听到这话,沈韵婷扬起唇角,轻轻的敛下眼眸,遮盖住闪过的流光:“世子怎么看,收藏之人说是久远之前的墨宝。”
云琰伸手在字画上摸了摸,轻笑一声,道:“字画纸虽然是蜡黄经纸,但墨笔却很新,还有一股墨香,是近日才书写上去的。”
那小生听到这话,顿时面露尴尬,笑道:“被这位公子看出来了,没错,这幅字画确实是小生前几日才书写上的,没想到被你们一眼看出来了。”
沈韵婷不由得心生佩服,夸赞道:“云大哥不止才情了得,鉴赏也是数一数二,韵婷实在是佩服万分。”
云琰浓眉一挑,俊朗的面容泛起一抹温润的笑意道:“被你夸赞,可比得到一副好字画更是愉悦。”
闻言,沈韵婷莞尔一笑,脸上露出了一抹浅红:“云大哥的才情早就在书画界得到肯定了,哪会在乎我这一言,可称得上鉴赏家。”

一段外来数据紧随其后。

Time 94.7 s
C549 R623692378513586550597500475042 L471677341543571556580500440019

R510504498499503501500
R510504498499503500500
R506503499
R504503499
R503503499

云琰摇了摇头,微微笑道: “书画界有鉴赏和好事两类人,上至帝王将相,下至下里巴人,有收藏不会鉴定,会鉴定不会赏玩,会赏玩不能装裱,能装裱不会品评都不能算是真正的鉴赏家。”
闻言,沈韵婷才恍然大悟,道: “原来这里有这么多学问,我真是才疏学浅,自以为比一般人都懂字画了。”
说着,她心中突有一想法而生,说道:“我有一拙见,世子为何不定制一枚印章,让世人以这章为准,就能辨别书画真伪。”
闻言,云琰不住的点头,夸赞道: “妙哉,你有这等见识,早已超越了其它文人,那这印章就叫决印。”
沈韵婷眸底划过一丝狡黠的笑: “书用“决”?画用“益”?
“这鉴赏印妥了。”
时近正午,两人便欲一起前往春满酒楼吃饭。
窗外细雨纷纷,如断线的水晶般掉落在地,由窗往外看入眼可见各样的油纸伞穿梭于街上。
沈韵婷看着窗外,喃喃自语道:“这天阴沉了一上午,终还是下了雨,瞧着一时半会儿还不会停。”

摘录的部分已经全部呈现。